Gian Vincenzo Zuccotti, primario di Pediatria dell'ospedale Buzzi e preside della facoltà di Medicina alla Statale, si sta discutendo delle scuole viste come elemento di propagazione del contagio. Cosa ne pensa?

«L'anno scorso avevamo condotto uno studio scientifico sul ruolo delle scuole nella propagazione del contagio da cui era emerso che non sono un amplificatore della pandemia, ma al contrario riflettono quello che avviene nelle società. Eravamo andati a vedere i tassi di sieroconversione tra bambini che erano in Dad e bambini che continuavano a frequentare e non avevamo trovato nessuna differenza significativa».

In conclusione?

«La dad non era protettiva nei confronti del contagio perché il virus stava circolando e anche chi non andava a scuola si contagiava lo stesso».

A scuola i bimbi hanno le mascherine, mantengono il distanziamento, c'è la mensa come in un qualsiasi ristorante.

«Esattamente quello che dimostravamo nel nostro studio: non ci si ammala a scuola. Per i ragazzini i mezzi di trasporto potevano essere veicolo di contagio, ma adesso le norme sono molto più stringenti. Questo accanimento sulla scuola è ingiustificato».

L'85 per cento del personale scolastico risulta vaccinato, gli studenti tra i 12 e i 19 anni al 79,4 per cento, i bambini delle elementari al 24 per cento. Perchè questo allarme?

«Purtroppo si è passati dall'inizio della pandemia in cui i bambini erano considerati immuni al contagio alla posizione opposta, che li vede come untori. Dopo 4 ondate pandemiche e tutte le varianti i bambini continuano ad avere un comportamento rassicurante dal punto di vista clinico. Non è chiudendo le scuole che si ferma il virus. La preoccupazione è che il contagio vada a colpire quella percentuale elevata di non vaccinati, che stanno mettendo gli ospedali».

Che fare dunque?

«Bisogna avere il coraggio di vaccinare chi ancora non lo ha fatto e chi è a rischio».

Ha senso l'obbligo vaccinale sopra i 50 anni?

«Con intelligenza artificiale e algoritmi vari si possono definire le fasce di età e le categorie che devono essere vaccinate, anche più volte. Dopo proviamo a normalizzare il resto partendo dai bambini, dalle scuole, smettendo di fare tutti questi tamponi e quarantene: rimane a casa solo chi sta male e gli altri vanno a scuola. Dopo due anni di pandemia bisogna iniziare a normalizzare qualcosa, così è un delirio».

Le norme che sono state date per le quarantene sono sufficienti ad arginare i focolai?

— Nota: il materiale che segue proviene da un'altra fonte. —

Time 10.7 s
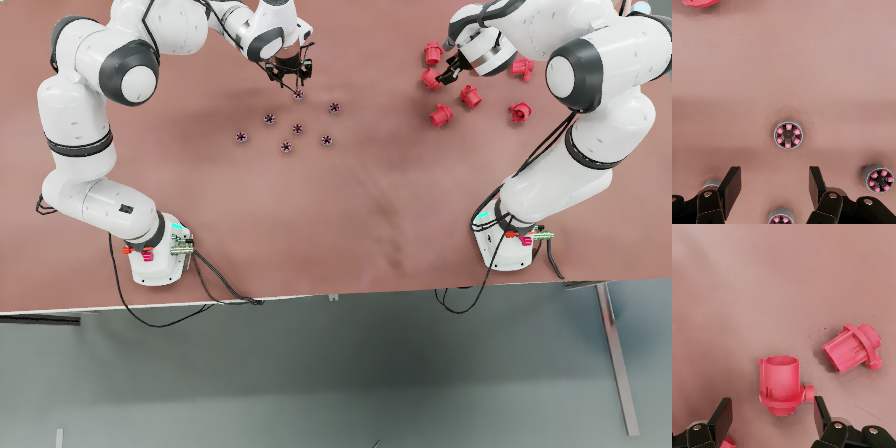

«Quello che dicono i presidi, che tra una settimana saranno tutti in dad, è verosimile. Voglio dire che non stiamo registrando una situazione così drammatica: quando abbiamo avuto il picco di bronchioliti dicevamo che non sapevamo più dove ricoverare i bambini, ma non è successo in due anni di pandemia».

Gli screening sulle scuole?

«Perchè non organizzare uno screening sierologico di massa per capire quanti bambini hanno già avuto l'infezione? Chi ha gli anticorpi è a posto.

Tutte le regioni, avendo un centro di screening neonatale per individuare malattie metaboliche congenite, che in Lombardia è al Buzzi, hanno già la strumentazione e i laboratori per farlo: sarebbe veramente veloce - basterebbe un mese in Lombardia - economico e consentirebbe di dare delle priorità nella campagna vaccinale sui piccoli, ingaggiando maggiormente i genitori».